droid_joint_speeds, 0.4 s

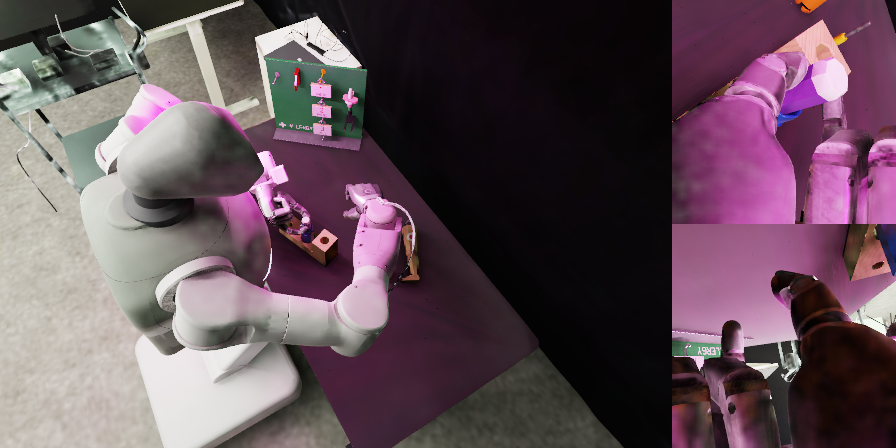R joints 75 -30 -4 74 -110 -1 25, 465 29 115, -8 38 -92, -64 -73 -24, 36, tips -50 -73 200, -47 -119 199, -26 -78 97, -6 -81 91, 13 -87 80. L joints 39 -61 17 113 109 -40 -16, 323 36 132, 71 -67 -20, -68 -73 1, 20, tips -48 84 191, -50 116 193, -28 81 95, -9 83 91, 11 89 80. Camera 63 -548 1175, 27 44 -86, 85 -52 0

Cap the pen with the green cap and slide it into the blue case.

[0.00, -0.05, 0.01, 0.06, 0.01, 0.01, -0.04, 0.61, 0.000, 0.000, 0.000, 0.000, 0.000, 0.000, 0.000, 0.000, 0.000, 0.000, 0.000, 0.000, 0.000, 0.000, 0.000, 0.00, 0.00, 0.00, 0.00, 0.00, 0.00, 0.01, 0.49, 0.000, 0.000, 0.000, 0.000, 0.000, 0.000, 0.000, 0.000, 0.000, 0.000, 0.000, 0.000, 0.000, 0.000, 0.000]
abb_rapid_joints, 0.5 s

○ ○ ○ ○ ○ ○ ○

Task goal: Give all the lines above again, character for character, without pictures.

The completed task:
droid_joint_speeds, 0.4 s

R joints 75 -30 -4 74 -110 -1 25, 465 29 115, -8 38 -92, -64 -73 -24, 36, tips -50 -73 200, -47 -119 199, -26 -78 97, -6 -81 91, 13 -87 80. L joints 39 -61 17 113 109 -40 -16, 323 36 132, 71 -67 -20, -68 -73 1, 20, tips -48 84 191, -50 116 193, -28 81 95, -9 83 91, 11 89 80. Camera 63 -548 1175, 27 44 -86, 85 -52 0

Cap the pen with the green cap and slide it into the blue case.

[0.00, -0.05, 0.01, 0.06, 0.01, 0.01, -0.04, 0.61, 0.000, 0.000, 0.000, 0.000, 0.000, 0.000, 0.000, 0.000, 0.000, 0.000, 0.000, 0.000, 0.000, 0.000, 0.000, 0.00, 0.00, 0.00, 0.00, 0.00, 0.00, 0.01, 0.49, 0.000, 0.000, 0.000, 0.000, 0.000, 0.000, 0.000, 0.000, 0.000, 0.000, 0.000, 0.000, 0.000, 0.000, 0.000]
abb_rapid_joints, 0.5 s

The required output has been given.